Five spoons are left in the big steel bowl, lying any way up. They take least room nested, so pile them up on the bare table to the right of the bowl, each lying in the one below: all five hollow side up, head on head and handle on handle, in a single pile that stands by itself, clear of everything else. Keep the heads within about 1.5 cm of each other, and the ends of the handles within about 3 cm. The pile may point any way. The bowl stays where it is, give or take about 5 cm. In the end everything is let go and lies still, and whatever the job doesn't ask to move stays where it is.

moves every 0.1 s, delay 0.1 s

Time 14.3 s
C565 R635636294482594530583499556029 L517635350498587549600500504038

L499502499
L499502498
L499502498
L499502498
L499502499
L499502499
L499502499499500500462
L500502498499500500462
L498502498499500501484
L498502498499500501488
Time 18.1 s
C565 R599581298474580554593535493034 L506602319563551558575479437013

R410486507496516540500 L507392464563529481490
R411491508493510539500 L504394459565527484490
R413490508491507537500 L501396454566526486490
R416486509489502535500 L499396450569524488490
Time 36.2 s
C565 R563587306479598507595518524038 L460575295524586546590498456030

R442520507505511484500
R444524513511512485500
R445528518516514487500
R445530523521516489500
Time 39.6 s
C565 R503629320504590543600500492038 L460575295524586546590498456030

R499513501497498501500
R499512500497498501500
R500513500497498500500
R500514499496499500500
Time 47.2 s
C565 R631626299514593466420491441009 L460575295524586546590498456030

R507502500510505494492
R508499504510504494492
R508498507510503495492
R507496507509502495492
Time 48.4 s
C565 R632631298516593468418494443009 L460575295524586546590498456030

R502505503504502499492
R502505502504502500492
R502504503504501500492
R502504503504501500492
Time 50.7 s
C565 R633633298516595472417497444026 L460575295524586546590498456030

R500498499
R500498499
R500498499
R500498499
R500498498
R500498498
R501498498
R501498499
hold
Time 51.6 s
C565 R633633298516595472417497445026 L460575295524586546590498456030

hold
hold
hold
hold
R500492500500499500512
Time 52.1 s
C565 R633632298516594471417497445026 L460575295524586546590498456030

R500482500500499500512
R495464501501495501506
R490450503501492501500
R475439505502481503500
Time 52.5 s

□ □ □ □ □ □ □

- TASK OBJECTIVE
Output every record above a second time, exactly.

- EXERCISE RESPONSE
Five spoons are left in the big steel bowl, lying any way up. They take least room nested, so pile them up on the bare table to the right of the bowl, each lying in the one below: all five hollow side up, head on head and handle on handle, in a single pile that stands by itself, clear of everything else. Keep the heads within about 1.5 cm of each other, and the ends of the handles within about 3 cm. The pile may point any way. The bowl stays where it is, give or take about 5 cm. In the end everything is let go and lies still, and whatever the job doesn't ask to move stays where it is.

moves every 0.1 s, delay 0.1 s

Time 14.3 s
C565 R635636294482594530583499556029 L517635350498587549600500504038

L499502499
L499502498
L499502498
L499502498
L499502499
L499502499
L499502499499500500462
L500502498499500500462
L498502498499500501484
L498502498499500501488
Time 18.1 s
C565 R599581298474580554593535493034 L506602319563551558575479437013

R410486507496516540500 L507392464563529481490
R411491508493510539500 L504394459565527484490
R413490508491507537500 L501396454566526486490
R416486509489502535500 L499396450569524488490
Time 36.2 s
C565 R563587306479598507595518524038 L460575295524586546590498456030

R442520507505511484500
R444524513511512485500
R445528518516514487500
R445530523521516489500
Time 39.6 s
C565 R503629320504590543600500492038 L460575295524586546590498456030

R499513501497498501500
R499512500497498501500
R500513500497498500500
R500514499496499500500
Time 47.2 s
C565 R631626299514593466420491441009 L460575295524586546590498456030

R507502500510505494492
R508499504510504494492
R508498507510503495492
R507496507509502495492
Time 48.4 s
C565 R632631298516593468418494443009 L460575295524586546590498456030

R502505503504502499492
R502505502504502500492
R502504503504501500492
R502504503504501500492
Time 50.7 s
C565 R633633298516595472417497444026 L460575295524586546590498456030

R500498499
R500498499
R500498499
R500498499
R500498498
R500498498
R501498498
R501498499
hold
Time 51.6 s
C565 R633633298516595472417497445026 L460575295524586546590498456030

hold
hold
hold
hold
R500492500500499500512
Time 52.1 s
C565 R633632298516594471417497445026 L460575295524586546590498456030

R500482500500499500512
R495464501501495501506
R490450503501492501500
R475439505502481503500
Time 52.5 s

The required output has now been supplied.